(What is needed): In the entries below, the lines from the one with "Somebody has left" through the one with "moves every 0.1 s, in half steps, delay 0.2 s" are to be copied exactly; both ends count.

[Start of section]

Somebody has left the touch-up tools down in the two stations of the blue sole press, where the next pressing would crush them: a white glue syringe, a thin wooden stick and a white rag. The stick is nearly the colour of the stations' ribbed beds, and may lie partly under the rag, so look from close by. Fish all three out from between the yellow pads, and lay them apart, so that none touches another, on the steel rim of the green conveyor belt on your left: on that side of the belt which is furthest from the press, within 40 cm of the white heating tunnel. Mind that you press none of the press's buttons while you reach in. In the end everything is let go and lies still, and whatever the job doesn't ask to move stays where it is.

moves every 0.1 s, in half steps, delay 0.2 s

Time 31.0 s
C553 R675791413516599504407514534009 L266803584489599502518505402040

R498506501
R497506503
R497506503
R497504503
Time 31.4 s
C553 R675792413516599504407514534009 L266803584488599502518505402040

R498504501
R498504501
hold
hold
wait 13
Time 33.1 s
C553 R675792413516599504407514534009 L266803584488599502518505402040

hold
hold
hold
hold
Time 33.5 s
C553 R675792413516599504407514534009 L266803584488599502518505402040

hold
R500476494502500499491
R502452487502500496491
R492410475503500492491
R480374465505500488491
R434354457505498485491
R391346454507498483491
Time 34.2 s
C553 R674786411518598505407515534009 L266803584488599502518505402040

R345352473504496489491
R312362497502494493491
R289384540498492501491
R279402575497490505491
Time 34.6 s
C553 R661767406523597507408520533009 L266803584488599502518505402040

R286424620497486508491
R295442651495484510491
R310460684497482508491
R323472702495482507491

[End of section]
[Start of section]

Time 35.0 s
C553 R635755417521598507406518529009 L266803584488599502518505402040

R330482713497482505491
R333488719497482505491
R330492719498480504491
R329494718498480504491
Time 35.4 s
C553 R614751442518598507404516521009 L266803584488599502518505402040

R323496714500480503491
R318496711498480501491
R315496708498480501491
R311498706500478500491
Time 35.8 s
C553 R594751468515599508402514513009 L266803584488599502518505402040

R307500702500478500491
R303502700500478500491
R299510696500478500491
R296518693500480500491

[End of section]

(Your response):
Somebody has left the touch-up tools down in the two stations of the blue sole press, where the next pressing would crush them: a white glue syringe, a thin wooden stick and a white rag. The stick is nearly the colour of the stations' ribbed beds, and may lie partly under the rag, so look from close by. Fish all three out from between the yellow pads, and lay them apart, so that none touches another, on the steel rim of the green conveyor belt on your left: on that side of the belt which is furthest from the press, within 40 cm of the white heating tunnel. Mind that you press none of the press's buttons while you reach in. In the end everything is let go and lies still, and whatever the job doesn't ask to move stays where it is.

moves every 0.1 s, in half steps, delay 0.2 s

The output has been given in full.